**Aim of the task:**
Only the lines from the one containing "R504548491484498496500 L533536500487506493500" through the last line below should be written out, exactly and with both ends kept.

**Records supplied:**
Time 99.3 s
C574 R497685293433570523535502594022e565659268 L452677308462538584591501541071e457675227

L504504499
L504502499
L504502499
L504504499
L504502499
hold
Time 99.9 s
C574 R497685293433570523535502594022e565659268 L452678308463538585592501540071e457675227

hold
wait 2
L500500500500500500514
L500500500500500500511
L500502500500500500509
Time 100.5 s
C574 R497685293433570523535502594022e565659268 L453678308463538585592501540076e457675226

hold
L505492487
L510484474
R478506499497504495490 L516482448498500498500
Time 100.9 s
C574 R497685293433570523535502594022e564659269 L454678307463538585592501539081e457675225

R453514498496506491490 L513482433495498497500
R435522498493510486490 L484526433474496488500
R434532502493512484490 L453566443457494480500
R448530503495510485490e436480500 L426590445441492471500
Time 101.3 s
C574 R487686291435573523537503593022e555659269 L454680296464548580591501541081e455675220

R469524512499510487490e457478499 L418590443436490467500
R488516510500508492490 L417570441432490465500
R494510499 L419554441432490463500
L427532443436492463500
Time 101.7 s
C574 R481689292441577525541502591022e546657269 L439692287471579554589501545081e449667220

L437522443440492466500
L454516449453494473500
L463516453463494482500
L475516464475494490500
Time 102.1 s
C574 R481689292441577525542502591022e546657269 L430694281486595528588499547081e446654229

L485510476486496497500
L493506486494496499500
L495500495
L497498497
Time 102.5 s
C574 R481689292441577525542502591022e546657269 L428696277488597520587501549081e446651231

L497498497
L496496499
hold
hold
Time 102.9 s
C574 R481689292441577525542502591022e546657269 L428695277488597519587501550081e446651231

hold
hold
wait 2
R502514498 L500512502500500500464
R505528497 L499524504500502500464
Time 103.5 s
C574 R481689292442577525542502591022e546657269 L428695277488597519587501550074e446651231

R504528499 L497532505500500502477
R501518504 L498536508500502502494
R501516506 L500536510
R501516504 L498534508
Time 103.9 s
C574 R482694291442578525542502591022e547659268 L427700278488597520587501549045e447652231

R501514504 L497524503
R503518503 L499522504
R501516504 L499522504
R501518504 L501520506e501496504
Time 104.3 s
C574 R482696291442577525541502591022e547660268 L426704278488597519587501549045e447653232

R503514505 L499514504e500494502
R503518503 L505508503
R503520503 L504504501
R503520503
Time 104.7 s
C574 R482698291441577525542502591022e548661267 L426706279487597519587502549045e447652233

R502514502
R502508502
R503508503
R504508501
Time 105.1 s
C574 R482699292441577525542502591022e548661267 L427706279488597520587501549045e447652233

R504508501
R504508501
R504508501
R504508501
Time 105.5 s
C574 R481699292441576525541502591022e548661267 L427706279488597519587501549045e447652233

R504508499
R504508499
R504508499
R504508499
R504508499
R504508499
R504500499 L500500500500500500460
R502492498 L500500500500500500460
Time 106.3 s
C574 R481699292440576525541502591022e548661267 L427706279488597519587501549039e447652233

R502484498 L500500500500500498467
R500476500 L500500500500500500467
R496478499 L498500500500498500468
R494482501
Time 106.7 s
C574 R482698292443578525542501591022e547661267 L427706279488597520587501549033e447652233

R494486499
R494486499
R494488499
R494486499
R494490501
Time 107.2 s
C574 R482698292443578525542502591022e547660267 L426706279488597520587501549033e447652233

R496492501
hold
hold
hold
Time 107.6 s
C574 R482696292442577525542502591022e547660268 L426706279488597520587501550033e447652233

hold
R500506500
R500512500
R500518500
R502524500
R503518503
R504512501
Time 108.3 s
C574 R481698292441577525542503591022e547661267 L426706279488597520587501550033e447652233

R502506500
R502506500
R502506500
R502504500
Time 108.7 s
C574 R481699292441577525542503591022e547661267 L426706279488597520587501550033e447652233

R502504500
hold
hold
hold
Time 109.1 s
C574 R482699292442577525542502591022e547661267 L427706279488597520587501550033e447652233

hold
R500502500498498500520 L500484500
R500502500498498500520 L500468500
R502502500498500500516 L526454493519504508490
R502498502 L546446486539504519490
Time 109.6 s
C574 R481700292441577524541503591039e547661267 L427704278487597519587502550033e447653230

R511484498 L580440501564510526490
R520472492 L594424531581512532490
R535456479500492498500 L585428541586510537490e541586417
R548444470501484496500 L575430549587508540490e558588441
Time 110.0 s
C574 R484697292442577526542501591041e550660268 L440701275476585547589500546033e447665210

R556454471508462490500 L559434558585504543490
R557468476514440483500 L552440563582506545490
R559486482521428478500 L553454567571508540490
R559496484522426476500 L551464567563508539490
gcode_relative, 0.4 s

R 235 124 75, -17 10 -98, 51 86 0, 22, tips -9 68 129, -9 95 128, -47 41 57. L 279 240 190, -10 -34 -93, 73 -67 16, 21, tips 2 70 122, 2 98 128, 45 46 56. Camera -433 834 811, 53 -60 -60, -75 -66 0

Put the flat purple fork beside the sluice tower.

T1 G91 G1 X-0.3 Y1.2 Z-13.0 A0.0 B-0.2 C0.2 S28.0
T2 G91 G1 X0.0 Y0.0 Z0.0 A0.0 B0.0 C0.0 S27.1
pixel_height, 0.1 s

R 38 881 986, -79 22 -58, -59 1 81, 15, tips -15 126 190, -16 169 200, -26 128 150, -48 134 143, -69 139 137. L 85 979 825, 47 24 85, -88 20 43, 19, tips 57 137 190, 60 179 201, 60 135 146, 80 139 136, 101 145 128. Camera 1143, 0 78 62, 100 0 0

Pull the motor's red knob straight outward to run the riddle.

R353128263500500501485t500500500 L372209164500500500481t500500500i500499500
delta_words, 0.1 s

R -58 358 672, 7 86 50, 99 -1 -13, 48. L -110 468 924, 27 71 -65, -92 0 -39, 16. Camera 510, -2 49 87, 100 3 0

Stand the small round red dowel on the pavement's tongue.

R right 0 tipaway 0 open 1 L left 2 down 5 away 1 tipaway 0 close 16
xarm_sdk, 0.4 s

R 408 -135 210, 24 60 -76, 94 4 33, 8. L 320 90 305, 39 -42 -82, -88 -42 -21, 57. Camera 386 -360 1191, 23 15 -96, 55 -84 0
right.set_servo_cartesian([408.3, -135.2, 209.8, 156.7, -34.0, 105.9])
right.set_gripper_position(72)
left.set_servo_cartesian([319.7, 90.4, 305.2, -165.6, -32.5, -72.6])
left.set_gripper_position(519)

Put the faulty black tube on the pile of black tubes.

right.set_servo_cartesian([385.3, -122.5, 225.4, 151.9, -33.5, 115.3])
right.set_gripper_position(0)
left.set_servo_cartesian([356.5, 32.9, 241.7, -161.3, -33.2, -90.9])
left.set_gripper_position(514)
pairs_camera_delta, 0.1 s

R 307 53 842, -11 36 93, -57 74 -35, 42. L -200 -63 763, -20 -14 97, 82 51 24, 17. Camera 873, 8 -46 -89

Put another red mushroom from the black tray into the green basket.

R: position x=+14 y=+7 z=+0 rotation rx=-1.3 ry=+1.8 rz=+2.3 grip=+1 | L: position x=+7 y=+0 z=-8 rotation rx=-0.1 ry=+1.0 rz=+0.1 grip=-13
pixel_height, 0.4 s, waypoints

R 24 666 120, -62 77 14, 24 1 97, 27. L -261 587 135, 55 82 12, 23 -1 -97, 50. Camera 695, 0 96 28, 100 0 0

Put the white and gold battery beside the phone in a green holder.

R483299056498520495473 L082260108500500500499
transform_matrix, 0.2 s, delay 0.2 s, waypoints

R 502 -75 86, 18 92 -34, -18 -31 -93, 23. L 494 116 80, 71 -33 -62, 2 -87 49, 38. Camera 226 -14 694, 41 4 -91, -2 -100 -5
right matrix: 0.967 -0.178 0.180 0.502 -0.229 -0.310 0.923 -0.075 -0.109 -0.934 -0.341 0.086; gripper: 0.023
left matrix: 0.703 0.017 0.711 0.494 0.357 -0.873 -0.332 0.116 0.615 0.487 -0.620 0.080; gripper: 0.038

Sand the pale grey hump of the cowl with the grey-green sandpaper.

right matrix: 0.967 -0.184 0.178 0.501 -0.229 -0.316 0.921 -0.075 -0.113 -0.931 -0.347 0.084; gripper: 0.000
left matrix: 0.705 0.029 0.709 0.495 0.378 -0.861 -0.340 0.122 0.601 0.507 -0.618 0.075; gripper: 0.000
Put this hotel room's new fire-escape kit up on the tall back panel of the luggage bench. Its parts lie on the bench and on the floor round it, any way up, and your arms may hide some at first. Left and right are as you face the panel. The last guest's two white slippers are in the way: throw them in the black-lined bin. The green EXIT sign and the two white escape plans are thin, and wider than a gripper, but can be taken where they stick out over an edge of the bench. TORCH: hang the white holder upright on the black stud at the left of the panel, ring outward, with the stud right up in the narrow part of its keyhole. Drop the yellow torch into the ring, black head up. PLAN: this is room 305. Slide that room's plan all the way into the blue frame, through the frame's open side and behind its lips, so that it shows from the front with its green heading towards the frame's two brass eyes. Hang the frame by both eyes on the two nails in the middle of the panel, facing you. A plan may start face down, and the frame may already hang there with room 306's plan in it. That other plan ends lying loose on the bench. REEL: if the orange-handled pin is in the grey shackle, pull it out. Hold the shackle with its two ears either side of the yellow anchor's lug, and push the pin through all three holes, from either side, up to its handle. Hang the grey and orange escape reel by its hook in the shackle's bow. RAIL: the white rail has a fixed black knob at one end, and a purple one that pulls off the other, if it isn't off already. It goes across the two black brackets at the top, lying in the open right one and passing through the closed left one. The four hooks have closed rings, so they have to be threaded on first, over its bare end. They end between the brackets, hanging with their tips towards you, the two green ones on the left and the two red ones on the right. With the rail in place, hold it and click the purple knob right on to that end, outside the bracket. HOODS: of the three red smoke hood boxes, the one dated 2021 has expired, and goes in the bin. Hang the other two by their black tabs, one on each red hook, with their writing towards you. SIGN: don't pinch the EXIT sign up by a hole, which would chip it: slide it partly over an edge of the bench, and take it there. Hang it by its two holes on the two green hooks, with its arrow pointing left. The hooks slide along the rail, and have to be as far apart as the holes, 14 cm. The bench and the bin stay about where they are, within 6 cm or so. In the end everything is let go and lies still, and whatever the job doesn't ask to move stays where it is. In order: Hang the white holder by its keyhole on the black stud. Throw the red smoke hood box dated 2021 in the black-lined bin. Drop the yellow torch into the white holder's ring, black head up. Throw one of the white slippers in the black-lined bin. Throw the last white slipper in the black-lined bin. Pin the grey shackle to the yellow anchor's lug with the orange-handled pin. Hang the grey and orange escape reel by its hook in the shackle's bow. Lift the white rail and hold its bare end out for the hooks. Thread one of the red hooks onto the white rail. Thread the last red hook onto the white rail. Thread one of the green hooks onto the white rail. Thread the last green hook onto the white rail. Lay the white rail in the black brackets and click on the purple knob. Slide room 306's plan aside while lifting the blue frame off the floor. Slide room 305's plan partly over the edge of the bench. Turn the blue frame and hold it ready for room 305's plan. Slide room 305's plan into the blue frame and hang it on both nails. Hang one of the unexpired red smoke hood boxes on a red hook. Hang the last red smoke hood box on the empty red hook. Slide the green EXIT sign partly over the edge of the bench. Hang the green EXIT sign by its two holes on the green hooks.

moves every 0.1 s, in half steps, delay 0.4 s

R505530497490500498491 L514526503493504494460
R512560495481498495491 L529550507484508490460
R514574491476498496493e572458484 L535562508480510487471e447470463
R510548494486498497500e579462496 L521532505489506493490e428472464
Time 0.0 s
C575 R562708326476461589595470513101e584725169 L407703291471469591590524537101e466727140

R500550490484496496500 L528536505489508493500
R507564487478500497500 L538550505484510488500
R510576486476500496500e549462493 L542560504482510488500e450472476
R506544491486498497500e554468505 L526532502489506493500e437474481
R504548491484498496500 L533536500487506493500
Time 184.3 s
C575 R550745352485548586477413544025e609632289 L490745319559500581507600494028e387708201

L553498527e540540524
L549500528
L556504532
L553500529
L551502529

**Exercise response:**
R504548491484498496500 L533536500487506493500
Time 184.3 s
C575 R550745352485548586477413544025e609632289 L490745319559500581507600494028e387708201

L553498527e540540524
L549500528
L556504532
L553500529
L551502529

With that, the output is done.